Today you can see this division playing out among the presidential
candidates, and it's not along partisan lines. Status quo-ists Ted Cruz
and Bernie Sanders have both stated strong support for America's
authoritarian allies in the region.
Meanwhile, reformist Hillary Clinton supported the nuclear deal with
Iran and has warned that Middle East dictatorships can't last. Marco
Rubio has challenged those dictatorships as well, though he is more akin
to second-term George W. Bush in wanting to see Middle Eastern politics
transform but preserve its regional power balance.
The Iran debate will never, ever be settled
Looking over these three disagreements and how they are playing
out over Iran, the point is that none of them is remotely partisan. And
none of them is about to be resolved; they are differences in
philosophy that can be argued for or against but will probably always be
part of the American foreign policy conversation.
This is why you have seen, over the past year, many members of
Washington's foreign policy community argue themselves red in the face.
They can cite as many facts about Iranian nuclear cuts, or about Iranian
funding for terror groups, as they want. They can debate the nature of
Iran's moderates or the likely fate of its supreme leader all day.
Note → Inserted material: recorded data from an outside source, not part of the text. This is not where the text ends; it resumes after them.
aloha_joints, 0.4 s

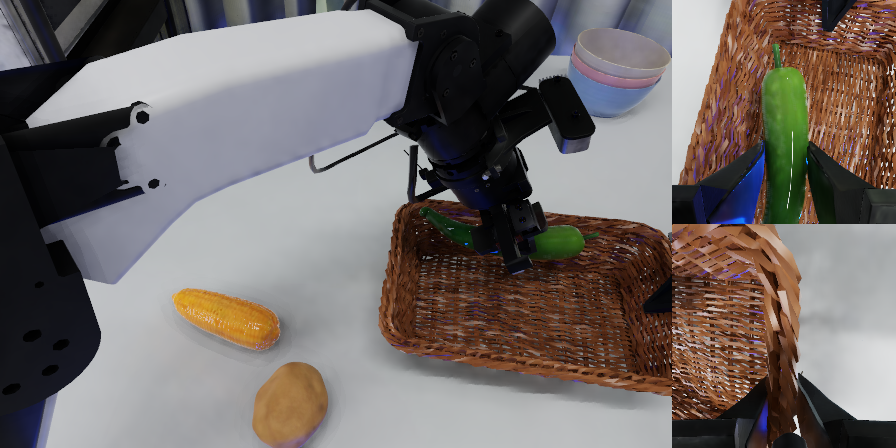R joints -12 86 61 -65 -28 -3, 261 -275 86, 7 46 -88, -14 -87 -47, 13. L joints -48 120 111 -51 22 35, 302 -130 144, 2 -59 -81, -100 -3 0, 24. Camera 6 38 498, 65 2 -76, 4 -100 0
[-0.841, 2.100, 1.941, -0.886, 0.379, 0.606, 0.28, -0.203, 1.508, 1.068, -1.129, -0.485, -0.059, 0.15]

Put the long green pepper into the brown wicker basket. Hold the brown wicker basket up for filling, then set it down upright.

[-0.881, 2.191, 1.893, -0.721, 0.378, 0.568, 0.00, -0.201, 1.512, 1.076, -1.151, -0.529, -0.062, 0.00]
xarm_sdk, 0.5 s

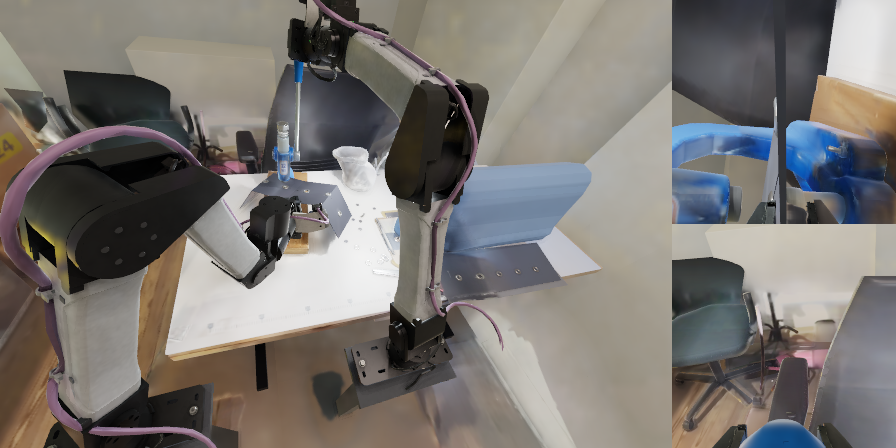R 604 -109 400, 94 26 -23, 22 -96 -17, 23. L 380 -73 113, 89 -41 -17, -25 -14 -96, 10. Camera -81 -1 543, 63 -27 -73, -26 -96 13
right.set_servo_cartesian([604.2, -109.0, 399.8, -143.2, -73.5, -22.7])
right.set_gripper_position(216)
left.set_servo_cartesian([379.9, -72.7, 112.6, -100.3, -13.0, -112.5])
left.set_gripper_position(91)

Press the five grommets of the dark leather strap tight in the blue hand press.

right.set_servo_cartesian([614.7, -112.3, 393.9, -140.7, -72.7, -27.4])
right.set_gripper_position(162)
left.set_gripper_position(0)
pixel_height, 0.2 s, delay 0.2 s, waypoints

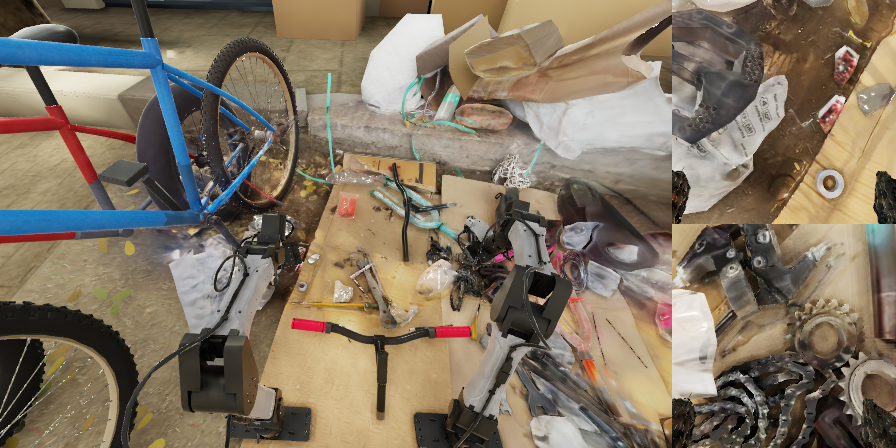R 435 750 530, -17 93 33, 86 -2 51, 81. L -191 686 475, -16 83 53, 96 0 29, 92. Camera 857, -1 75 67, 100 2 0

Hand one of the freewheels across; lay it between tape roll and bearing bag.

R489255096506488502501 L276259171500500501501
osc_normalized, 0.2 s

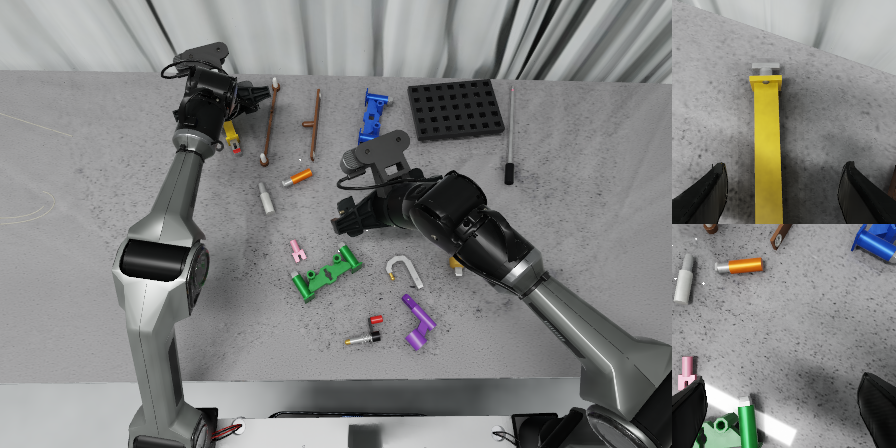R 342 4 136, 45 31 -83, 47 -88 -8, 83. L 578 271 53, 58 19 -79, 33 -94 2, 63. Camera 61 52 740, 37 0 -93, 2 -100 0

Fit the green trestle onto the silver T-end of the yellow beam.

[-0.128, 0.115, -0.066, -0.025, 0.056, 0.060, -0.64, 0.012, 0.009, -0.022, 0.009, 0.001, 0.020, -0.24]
Such
narrow questions are simply not what these arguments are really about.
Rather, it's an argument about conflicting worldviews and readings of
American power and ambitions for the Middle East. Even if we were to
fully acknowledge that's what we're arguing about, those disagreements
are fundamentally irresolvable, which is why they've been with us for
decades. And they'll continue to be with us for decades.
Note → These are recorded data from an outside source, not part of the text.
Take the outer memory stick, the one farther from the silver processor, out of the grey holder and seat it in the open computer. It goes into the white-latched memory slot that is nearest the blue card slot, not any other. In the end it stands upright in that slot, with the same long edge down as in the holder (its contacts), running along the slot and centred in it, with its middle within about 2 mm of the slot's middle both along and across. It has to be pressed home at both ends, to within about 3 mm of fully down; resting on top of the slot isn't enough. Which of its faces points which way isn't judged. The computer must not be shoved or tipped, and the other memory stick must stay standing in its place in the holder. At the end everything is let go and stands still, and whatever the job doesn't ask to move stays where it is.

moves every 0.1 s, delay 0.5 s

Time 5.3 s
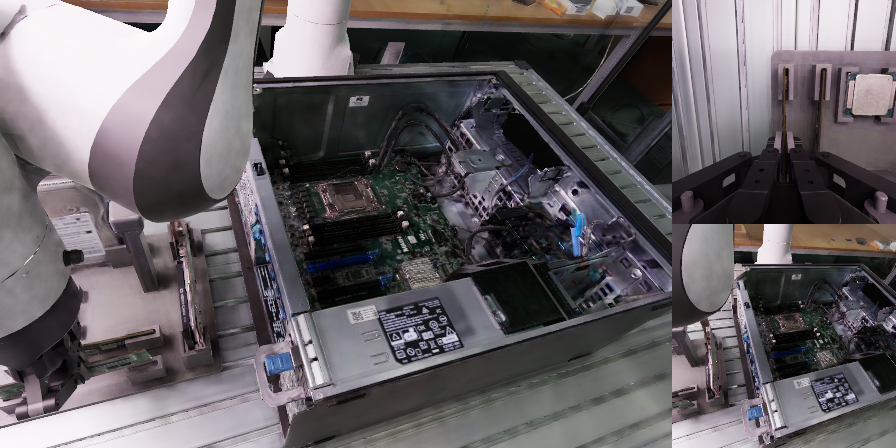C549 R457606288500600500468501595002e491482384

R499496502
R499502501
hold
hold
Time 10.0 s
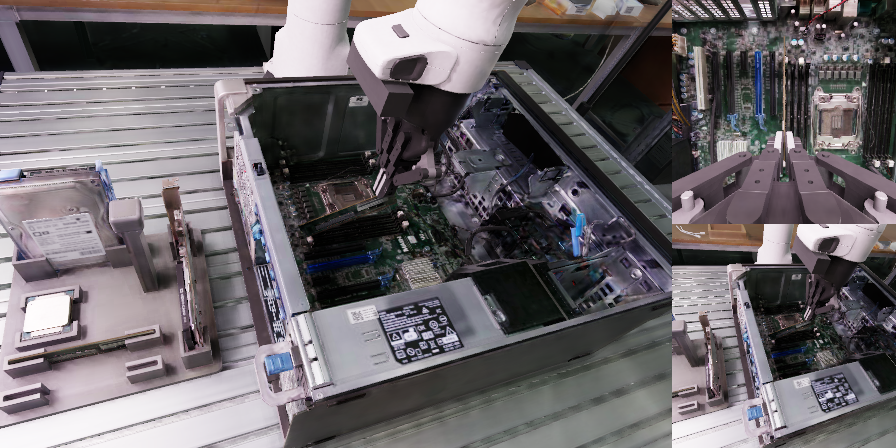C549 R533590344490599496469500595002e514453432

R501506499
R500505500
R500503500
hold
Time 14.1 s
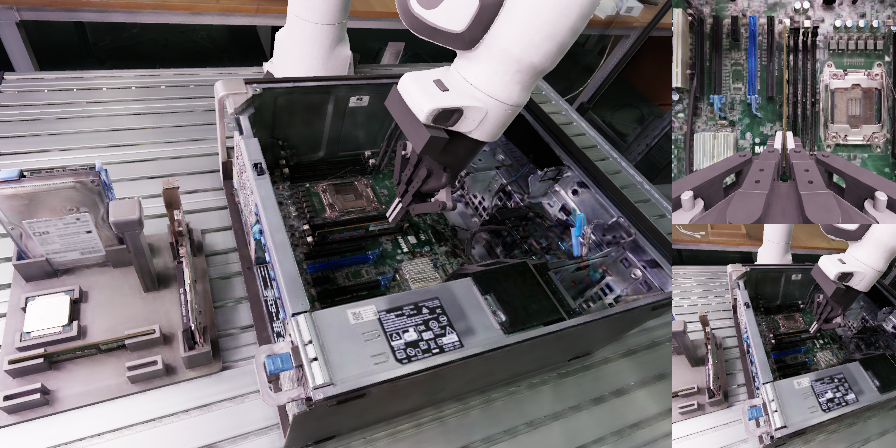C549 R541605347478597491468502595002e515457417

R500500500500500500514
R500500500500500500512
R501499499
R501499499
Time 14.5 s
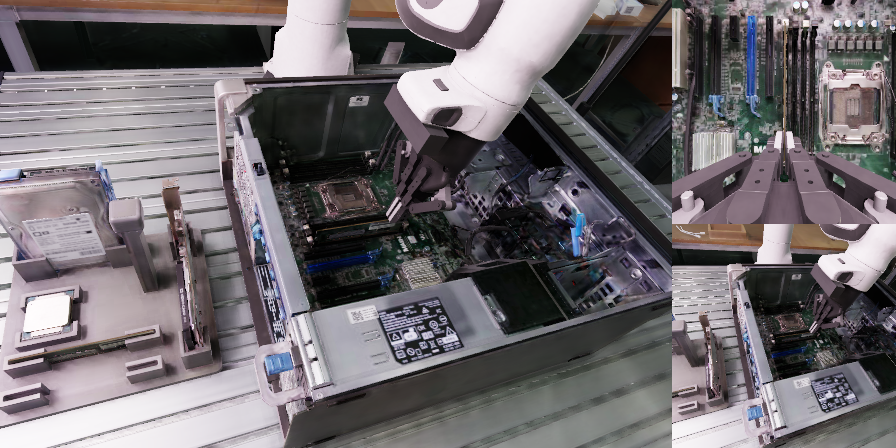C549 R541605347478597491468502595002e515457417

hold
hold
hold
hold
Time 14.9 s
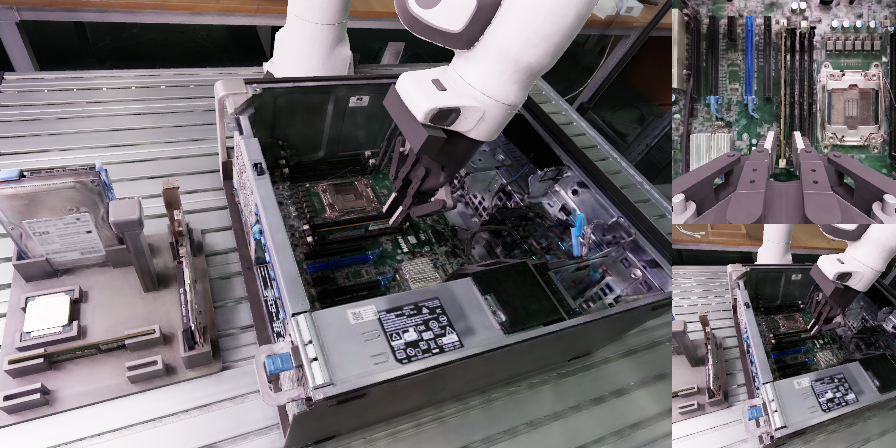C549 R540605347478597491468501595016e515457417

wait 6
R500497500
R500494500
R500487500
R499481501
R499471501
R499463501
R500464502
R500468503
Iran will not always be at the center of those debates, but it will
probably feature heavily in them for as long as the Middle East is in
chaos, which is
likely to last decades.
So you can expect to hear the same arguments over Iran for, if not the
rest of your life, at least a big chunk of it. Just know that while
people might refer to Iran a lot in those debates, they're really
talking about something much bigger.